Live inertial navigation, proximity detection and collaborative localisation on a mobile device (iOS).

video: http://vimeo.com/reckonme/reckonme-demo

Feature Overview (initial release)

  • Inertial navigation:

    • Phone orientation: derived from the CMAttitudeReferenceFrameXArbitraryZVertical reference frame, i.e. accelerometer & gyroscope only. Pros: immune to the indoor magnetometer distortions. Cons: long-term yaw calibration required due to the gyroscope drift.
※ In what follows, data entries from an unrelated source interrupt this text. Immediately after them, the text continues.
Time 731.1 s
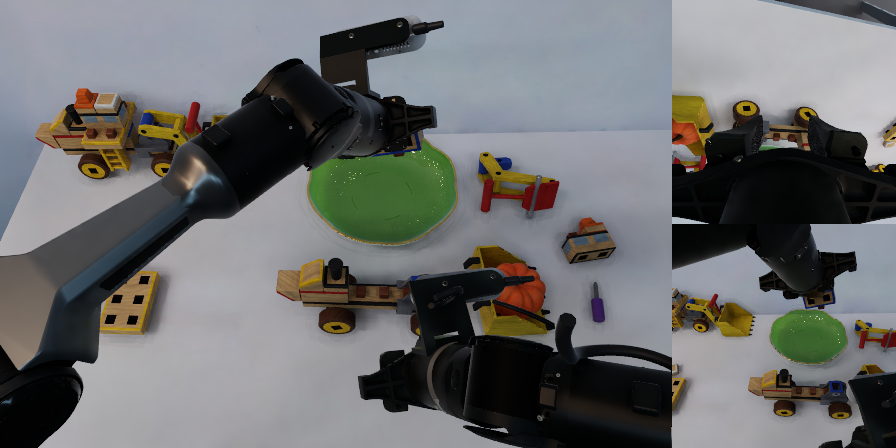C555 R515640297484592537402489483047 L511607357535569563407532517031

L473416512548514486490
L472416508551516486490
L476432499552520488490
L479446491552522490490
    • Step detection: computed from the peaks in the filtered Z-axis of the gravity vector in the device's reference frame. Pros: we are able to detect individual steps (the classic method, searching for the foot impact, misses every second step), peaks in the Z-axis gravity vector are equally well pronounced for slower walking speeds and pinpoint the maximum forward- and backward swing of the phone occurring in each step.

    • Axis of movement and step length: we exploit the fact that the thigh (and hence a phone in the trouser pocket) performs a swing in the axis of the motion and moreover, the rotation axis is approximately orthogonal to the motion axis. For each step we compute the rotation axis and the rotation angle of the full swing motion of the phone. Rotation axis gives us the approximation of the (orthogonal) axis of movement, rotation angle is used to estimate the length of the step. analyses the swing phase of each step in one chunk in order to get an estimate on the step length and the walking direction.

    • Forward direction: determined by the maxima of the norm in the user's acceleration.

  • Proximity detection (with an accuracy of 3m):

    • First, Bluetooth paring is used to confirm that the two devices are broadly in the same space i.e., are `eligible' for the close-proximity test.

    • Next, the one device starts emitting repeating sound patterns in a predefined inaudible narrow spectrum and the other tries to detect them.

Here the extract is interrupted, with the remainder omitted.